March 2025 Market Statistics


The tariff war with the US is causing the already stressed economy of Canada to take another hit in 2025, some would say "below the belt". British Columbia, with our abundant resources should fare better than many of the other provinces. In past years, our economy has been artificially propped up by an overheated real estate market that has arguably been driven by laundered drug money, foreign investors using real estate as a bank, and extremely short-sighted civic, provincial, and federal policies. At the same time, our natural resources have been sold as raw materials rather than as value-added goods, reducing potential jobs and further tax growth. 
 
These factors have meant that the wage growth of a BC worker has increased about 25% since 2015 but the Consumer Price Index (which many feel greatly underestimates the actual inflation rate) has risen approximately 30%. As well, approximately 1/3 of workers in Metro Vancouver make less than a "living wage" which has been calculated as $27.05 an hour. If you are making less than a living wage, you can't ever save enough money for a downpayment on a home.
 
Without this first step of homebuyers on the property ladder, the whole system stalls. Unfortunately, the "first step" has been purchased by corporations and government entities such as Brookfield Asset Management which owns 10's of thousands of rental units and a large portion of the remainder by private investors.
 
What steps should we take to increase first-time-buyer affordability?
  • Lower the cost of housing development. Development fees are estimated to be around $125K per unit in a high-rise building and $61K in a low-rise building for the city of Vancouver
  • Build homes that have utility for families, nothing smaller than 800sf for a 2 bedroom, 1 parking spot per bedroom, no additional amenities in the building, no grand 10 metre high marblelined lobbies with concierge, etc. Target cost per square foot should be $400/sf or less. Quality no luxury.
  • The homes above would replace the stopgap measure of "densification by fourplex", as currently being implemented in many Lower Mainland cities.
  • Attract the skilled labour to build these homes from either domestic sources or abroad. Employ a minimum wage for construction labour based on training and experience. Ensure quality builds.
  • Remove the ability for foreign buyers or investors to buy any of these homes.
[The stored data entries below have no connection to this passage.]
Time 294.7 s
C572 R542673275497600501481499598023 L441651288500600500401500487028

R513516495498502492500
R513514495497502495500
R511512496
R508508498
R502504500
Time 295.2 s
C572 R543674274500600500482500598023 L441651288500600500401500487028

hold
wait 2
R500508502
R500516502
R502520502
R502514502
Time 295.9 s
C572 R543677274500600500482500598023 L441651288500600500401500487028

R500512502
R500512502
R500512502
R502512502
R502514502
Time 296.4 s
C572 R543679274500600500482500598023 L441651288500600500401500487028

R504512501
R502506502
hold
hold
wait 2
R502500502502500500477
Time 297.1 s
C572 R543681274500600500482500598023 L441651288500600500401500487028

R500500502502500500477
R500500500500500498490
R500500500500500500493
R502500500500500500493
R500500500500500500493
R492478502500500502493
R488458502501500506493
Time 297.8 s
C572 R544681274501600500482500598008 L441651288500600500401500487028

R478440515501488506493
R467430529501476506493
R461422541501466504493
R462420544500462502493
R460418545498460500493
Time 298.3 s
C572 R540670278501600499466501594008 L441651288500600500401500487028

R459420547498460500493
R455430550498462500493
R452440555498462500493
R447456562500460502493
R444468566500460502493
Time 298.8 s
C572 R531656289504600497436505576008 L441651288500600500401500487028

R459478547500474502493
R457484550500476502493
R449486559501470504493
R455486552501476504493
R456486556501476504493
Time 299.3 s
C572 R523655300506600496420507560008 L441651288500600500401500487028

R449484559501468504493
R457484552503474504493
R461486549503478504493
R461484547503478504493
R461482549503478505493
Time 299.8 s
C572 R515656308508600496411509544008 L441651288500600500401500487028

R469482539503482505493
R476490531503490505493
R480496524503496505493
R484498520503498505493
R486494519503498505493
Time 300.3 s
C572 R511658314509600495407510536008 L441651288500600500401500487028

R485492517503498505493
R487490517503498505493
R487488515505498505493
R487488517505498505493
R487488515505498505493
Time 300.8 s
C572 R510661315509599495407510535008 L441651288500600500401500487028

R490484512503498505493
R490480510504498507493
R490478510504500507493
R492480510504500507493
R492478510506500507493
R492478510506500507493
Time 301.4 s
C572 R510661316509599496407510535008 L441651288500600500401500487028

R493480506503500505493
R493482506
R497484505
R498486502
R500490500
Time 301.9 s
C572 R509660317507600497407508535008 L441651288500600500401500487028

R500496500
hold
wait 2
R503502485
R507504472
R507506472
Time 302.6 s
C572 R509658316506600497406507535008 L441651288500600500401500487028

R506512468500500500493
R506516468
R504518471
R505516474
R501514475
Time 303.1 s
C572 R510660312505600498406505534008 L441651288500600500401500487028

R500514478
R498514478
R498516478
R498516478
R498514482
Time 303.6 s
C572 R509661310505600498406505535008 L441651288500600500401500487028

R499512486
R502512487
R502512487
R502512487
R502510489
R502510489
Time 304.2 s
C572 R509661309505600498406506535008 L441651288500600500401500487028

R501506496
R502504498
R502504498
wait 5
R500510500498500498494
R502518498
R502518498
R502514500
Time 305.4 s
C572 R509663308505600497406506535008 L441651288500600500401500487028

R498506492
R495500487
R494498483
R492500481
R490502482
These homes would be earmarked for first time homebuyers who would be required to live in them for a minimum number of years before selling to the next homeowner.
  • Either remove the onerous Property Transfer Tax or increase the threshold to more reasonable levels.
  • Create a multiple-offer registry that ensures that all offers are bonafide and not more than a fixed percentage above the next highest offer if above the asking price.
 
Below is the summary of an article taken from a BC Business Magazine article from January 10th, 2025 that was blissfully unaware of the future turmoil with some edits for additional information and clarity. LINK to full article.
 
Summary is below:
 
B.C.'s Economy in 2025: Turning Challenges into Opportunity

As B.C. moves into 2025, the province stands at a pivotal moment filled with both trials and transformative potential. After a period of economic stagnation and high interest rates, brighter skies are on the horizon. With interest rates easing and inflation largely under control, families, businesses, and investors can look forward to more stability and flexibility in their financial planning. (Certainly, the environment that they expected has been postponed for an indeterminate amount of time.)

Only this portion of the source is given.